The crowd also mattered as evidence. A polished studio recording can sound moving, but it does not prove much about the public. A mass sing makes the public visible. It shows strangers agreeing to learn parts, take direction, and lend their voices to an outcome no single person can produce. That small discipline is part of the appeal. The performance is emotional, but it is also a rehearsal in cooperation.
Shared song in Israel is often doing political work without sounding like a speech
That is the deeper link between anthem reinterpretations and mass-sing events.
In Israeli life, songs often do the work that manifestos cannot. They let people perform unity without resolving disagreement. They let secular and religious, left and right, old immigrants and new immigrants, Hebrew-first and multilingual citizens occupy one emotional space even when their politics remain incompatible.
"Hatikvah" does this through inherited symbolism. Koolulam does it through participation.
One is state language. The other is social technology. Both depend on the same wager: if people sing together, they may briefly feel that they still belong to one another.
Why this still matters
Israeli public life keeps producing reasons to need such moments.
An anthem endures when it remains usable.

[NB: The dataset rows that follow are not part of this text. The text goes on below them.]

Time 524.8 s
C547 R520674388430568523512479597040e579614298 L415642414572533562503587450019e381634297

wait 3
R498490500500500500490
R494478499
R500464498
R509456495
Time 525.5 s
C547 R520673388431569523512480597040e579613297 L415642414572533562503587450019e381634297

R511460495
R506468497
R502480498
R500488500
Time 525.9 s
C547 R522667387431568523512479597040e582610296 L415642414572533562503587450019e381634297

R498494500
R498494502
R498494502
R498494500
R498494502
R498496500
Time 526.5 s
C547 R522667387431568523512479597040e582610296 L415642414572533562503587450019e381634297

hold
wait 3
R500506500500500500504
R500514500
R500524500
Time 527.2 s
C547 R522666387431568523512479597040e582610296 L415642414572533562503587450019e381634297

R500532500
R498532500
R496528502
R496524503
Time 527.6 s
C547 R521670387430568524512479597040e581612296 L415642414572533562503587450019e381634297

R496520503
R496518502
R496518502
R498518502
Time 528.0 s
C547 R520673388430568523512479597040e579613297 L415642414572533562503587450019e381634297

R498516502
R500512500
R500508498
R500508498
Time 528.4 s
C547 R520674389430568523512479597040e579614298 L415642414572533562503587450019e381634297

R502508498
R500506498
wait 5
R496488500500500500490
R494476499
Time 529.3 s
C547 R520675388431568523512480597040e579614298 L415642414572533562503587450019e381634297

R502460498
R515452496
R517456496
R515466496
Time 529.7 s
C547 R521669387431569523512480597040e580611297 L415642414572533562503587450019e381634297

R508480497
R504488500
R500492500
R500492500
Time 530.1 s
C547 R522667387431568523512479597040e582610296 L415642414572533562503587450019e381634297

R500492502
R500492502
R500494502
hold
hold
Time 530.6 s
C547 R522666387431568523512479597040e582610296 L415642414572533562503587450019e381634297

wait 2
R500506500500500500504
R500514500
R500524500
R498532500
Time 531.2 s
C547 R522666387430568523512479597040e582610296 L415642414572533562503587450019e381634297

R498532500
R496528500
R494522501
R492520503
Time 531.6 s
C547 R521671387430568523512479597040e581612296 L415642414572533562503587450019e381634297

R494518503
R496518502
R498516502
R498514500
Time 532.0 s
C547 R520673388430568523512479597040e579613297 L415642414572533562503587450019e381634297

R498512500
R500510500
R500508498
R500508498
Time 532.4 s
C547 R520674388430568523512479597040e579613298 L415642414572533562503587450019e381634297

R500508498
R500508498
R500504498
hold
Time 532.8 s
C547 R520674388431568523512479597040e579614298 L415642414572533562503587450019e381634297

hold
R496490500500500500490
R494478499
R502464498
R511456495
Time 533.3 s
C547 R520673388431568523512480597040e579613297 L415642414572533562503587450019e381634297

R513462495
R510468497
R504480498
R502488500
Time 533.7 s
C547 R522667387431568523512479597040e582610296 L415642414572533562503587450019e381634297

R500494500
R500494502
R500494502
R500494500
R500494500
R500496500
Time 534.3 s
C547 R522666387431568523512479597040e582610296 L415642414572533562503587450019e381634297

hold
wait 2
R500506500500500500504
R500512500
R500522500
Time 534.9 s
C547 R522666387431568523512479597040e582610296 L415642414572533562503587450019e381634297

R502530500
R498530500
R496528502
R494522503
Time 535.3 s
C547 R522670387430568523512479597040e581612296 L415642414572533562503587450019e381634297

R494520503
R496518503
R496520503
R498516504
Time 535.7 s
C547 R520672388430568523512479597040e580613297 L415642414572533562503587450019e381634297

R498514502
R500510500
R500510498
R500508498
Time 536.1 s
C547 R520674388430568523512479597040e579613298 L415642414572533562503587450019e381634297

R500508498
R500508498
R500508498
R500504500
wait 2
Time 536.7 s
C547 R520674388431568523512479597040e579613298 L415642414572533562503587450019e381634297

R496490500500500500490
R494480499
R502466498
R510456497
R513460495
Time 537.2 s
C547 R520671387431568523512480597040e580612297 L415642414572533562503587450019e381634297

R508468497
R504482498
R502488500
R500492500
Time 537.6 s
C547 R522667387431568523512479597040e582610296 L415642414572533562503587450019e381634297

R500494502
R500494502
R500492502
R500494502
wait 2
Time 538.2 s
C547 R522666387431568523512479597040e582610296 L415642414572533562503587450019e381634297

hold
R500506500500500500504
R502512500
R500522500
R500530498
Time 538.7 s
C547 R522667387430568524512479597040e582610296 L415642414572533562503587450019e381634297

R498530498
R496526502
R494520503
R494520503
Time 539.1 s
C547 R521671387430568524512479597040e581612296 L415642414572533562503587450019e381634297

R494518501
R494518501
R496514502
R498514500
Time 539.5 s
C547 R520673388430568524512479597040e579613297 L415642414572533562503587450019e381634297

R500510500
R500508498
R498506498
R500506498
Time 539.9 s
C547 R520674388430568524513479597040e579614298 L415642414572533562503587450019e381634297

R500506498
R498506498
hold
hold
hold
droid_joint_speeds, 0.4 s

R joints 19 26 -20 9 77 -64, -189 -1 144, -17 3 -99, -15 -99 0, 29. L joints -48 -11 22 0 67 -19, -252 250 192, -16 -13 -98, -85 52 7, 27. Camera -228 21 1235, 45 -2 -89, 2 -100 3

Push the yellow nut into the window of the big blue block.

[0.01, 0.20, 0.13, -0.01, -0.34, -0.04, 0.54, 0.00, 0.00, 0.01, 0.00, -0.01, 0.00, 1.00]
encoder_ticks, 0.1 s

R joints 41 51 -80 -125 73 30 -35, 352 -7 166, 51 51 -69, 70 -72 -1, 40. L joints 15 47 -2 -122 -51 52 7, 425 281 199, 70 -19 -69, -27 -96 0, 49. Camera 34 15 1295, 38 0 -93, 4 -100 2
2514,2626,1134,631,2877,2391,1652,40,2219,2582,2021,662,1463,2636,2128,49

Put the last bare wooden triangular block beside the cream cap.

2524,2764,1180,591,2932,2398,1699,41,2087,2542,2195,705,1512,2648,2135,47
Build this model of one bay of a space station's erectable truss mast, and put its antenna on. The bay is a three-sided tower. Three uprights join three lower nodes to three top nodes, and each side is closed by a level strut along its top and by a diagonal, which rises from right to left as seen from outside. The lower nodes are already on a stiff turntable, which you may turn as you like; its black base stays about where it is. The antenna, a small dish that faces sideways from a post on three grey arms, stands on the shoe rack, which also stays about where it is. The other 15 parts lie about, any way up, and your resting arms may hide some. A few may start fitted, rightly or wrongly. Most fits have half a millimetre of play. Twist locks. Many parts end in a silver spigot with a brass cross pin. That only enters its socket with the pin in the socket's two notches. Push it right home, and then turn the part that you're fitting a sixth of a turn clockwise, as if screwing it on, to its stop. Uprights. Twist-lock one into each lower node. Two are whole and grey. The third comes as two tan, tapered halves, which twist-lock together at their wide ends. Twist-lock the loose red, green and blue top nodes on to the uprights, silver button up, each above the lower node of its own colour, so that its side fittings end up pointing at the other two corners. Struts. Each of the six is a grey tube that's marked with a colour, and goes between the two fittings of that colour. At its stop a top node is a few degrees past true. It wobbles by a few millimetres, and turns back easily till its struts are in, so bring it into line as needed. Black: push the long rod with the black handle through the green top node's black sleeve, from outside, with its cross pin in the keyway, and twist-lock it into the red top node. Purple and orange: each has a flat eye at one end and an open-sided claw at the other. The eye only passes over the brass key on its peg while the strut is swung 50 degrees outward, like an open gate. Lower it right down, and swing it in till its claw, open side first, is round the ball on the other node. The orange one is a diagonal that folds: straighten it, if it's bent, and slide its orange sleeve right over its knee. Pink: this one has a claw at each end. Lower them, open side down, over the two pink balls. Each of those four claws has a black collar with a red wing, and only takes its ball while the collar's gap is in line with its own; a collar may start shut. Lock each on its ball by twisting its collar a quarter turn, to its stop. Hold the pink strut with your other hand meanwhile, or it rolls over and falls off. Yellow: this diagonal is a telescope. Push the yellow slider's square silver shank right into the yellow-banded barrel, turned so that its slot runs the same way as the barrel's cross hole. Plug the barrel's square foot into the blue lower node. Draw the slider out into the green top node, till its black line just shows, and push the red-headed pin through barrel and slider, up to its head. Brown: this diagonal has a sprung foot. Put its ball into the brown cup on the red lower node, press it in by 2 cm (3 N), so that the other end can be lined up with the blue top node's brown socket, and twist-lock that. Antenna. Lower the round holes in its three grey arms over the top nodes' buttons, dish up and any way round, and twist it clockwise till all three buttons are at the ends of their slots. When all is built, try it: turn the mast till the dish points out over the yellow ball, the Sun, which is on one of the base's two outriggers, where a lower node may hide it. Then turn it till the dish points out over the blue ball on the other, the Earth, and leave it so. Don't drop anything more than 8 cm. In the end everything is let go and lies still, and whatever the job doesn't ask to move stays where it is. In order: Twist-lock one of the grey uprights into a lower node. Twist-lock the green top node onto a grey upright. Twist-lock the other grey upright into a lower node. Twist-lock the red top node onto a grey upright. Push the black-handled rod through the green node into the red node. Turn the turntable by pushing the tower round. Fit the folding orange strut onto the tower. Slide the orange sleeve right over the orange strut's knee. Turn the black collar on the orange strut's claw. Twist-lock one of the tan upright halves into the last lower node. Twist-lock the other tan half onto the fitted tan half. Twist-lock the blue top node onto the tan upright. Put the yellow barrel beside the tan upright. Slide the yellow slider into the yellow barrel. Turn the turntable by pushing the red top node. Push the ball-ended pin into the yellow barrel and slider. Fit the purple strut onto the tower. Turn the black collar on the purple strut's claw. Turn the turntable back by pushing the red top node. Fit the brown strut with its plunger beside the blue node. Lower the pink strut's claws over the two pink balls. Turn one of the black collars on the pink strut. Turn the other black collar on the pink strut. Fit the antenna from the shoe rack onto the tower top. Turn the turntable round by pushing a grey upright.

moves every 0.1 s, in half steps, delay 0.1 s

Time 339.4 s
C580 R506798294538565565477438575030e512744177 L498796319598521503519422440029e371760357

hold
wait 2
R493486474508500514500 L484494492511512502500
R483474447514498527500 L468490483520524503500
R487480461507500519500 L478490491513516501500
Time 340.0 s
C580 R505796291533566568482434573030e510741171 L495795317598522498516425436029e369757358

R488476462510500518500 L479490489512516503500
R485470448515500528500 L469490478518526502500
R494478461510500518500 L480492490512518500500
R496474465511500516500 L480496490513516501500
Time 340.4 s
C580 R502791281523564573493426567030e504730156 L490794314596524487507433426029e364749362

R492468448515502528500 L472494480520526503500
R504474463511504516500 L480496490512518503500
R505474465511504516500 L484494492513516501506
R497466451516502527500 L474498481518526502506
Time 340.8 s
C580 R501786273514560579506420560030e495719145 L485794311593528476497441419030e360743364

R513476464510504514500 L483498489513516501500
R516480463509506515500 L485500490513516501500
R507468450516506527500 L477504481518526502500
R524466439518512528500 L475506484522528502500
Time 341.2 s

A mass-sing project endures when it keeps finding occasions that call for it. The fact that Koolulam now presents itself through community workshops, school programs, and large public events shows that the model became bigger than a viral clip. The fact that "Hatikvah" keeps attracting new arrangements shows that the anthem is not frozen inside one official performance style.
For a culture shaped by immigration, language revival, war memory, religious argument, and intense political disagreement, that usability matters. Shared song cannot settle those pressures. It can, however, give them a public container. That is why an anthem arrangement and a viral mass-sing belong in one archive entry. Both show Israelis using music to practice belonging before they know whether belonging will hold.